Explainer

The Great Condom Heist

How much can you get for prophylactics on the black market?

Reasons to avoid black market condoms

More than 700,000 ultra-thin condoms disappeared on their way from Malaysia to Japan last week. When the freighter arrived in Japan, the condom containers were empty, and the locks had been changed. Cargo theft is relatively common in Malaysia, but why would anyone steal that many condoms? How much might the thieves get for them?

A few thousand dollars, if they’re really lucky. Although the stolen ultra-thin condoms would have retailed for $1.5 million, the thief will have a hard time getting that kind of cash in a black market transaction. The going wholesale rate for condoms in Asia is just a few cents per unit, and that’s among legitimate businessmen. People who buy condoms on the black market are accustomed to getting them for much less. Counterfeiters have been known to sell a couple hundred untested condoms in brand-name packaging for a dollar, and the knockoffs have popped up in shops all over the world.

Asia is the center of the global condom network, both legitimate and illegitimate. Thailand leads world output at 3 billion condoms per year, exporting 12 percent of their capacity to the United States. (The U.S. no longer produces condoms on a large scale. The last major factory, located in Alabama, shut its doors after USAID stopped buying condoms for international AIDS prevention from the company  in 2009.) The top five producing countries are all in Asia, with a combined annual total of 11.6 billion. Even Iran is getting into the act, with a state-funded factory producing 45 million condoms per year.

Counterfeit condoms have become a serious problem in recent years, particularly in China. In 2009, Chinese police busted a factory that had produced more than 2 million cheap, possibly contaminated, vegetable-oil-lubricated condoms and sold them in name-brand wrappers for a total of $11,300. Some of the Chinese counterfeits have shown up in the U.S. selling under the Trojan name. One importer of phony Trojans managed to sell the fakes to unsuspecting wholesalers.

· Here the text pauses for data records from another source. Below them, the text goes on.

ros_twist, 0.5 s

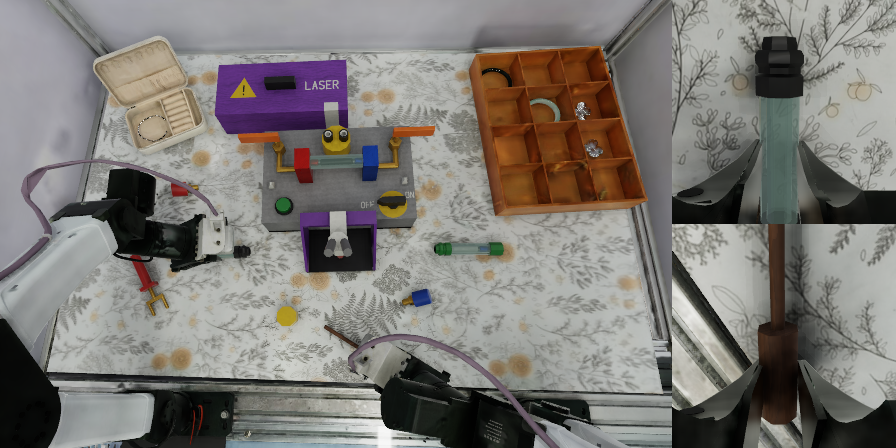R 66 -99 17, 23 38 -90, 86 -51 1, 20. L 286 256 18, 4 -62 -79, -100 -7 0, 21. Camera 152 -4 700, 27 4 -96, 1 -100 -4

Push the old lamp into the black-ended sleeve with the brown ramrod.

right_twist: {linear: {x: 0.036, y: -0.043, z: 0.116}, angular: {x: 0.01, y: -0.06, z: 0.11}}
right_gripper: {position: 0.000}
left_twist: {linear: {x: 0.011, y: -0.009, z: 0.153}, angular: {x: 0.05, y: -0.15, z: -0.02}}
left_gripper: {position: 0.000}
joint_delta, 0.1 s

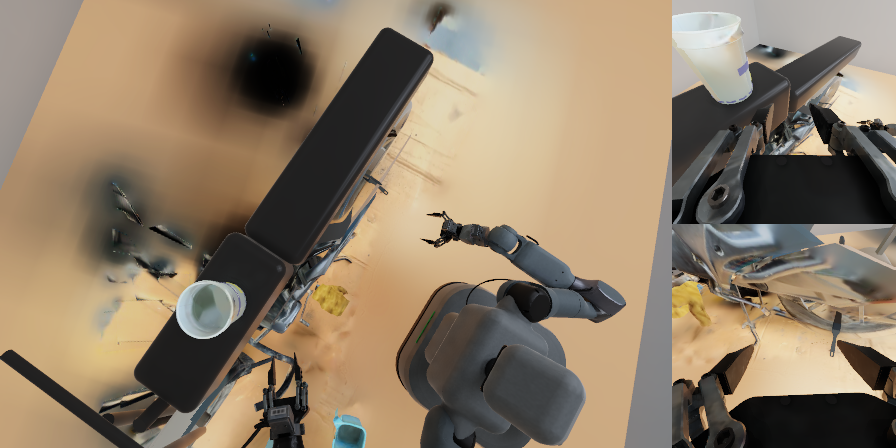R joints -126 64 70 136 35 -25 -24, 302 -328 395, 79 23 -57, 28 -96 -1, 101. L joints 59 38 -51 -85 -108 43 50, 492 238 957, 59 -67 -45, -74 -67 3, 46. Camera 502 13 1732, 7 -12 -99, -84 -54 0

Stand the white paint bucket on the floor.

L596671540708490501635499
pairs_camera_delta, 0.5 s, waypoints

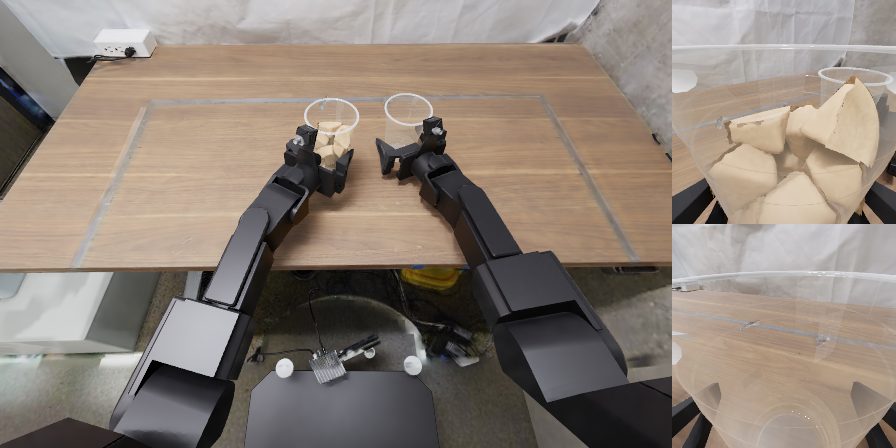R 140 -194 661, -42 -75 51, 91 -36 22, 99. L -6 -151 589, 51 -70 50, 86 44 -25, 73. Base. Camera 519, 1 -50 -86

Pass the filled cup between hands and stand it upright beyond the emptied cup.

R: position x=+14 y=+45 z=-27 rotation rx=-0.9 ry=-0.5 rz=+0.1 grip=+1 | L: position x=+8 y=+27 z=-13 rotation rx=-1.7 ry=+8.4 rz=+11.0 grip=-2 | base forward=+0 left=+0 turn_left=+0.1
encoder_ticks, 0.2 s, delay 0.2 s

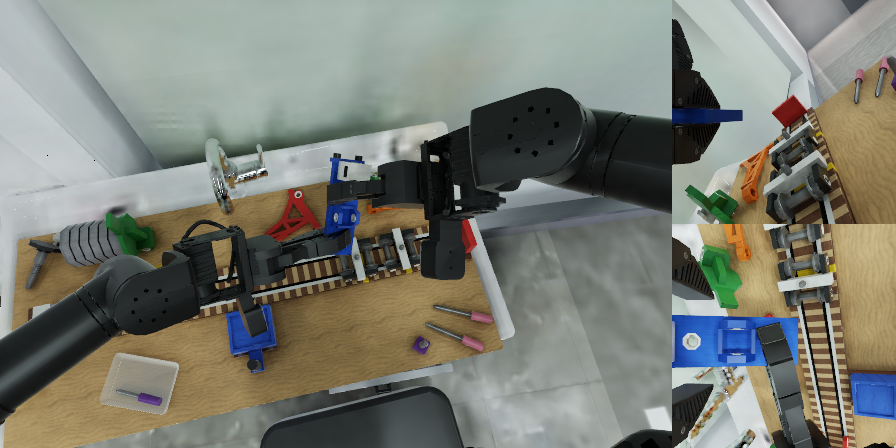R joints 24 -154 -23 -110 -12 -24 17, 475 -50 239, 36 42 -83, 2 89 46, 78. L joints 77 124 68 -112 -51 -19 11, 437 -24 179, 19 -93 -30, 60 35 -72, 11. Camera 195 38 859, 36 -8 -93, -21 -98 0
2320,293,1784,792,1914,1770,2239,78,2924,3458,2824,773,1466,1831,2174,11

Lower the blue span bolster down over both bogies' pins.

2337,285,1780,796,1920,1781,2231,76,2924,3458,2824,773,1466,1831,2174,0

It’s not surprising that a black market for condoms has sprung up—the profit margin is pretty substantial. While it costs only 2 or 3 cents to make a condom, they sell for an average of $1.12 per unit in the United States, with some expensive designer brands going for more than $4.

A condom is not something you want to skimp on, though. Upstanding manufacturers put their products through a battery of quality tests. They hang up test condoms and fill them with water and stretch pieces of latex until they break. They conduct a “burst” test, inflating the rubber like a balloon to see how much pressure it can handle. Manufacturers test every condom for pinholes by trying to pass an electrical current through the rubber. They even toss a few samples in the oven for a week to accelerate the aging process, and run the tests again. Some of the counterfeit condoms couldn’t even pass the leak test right out of the package.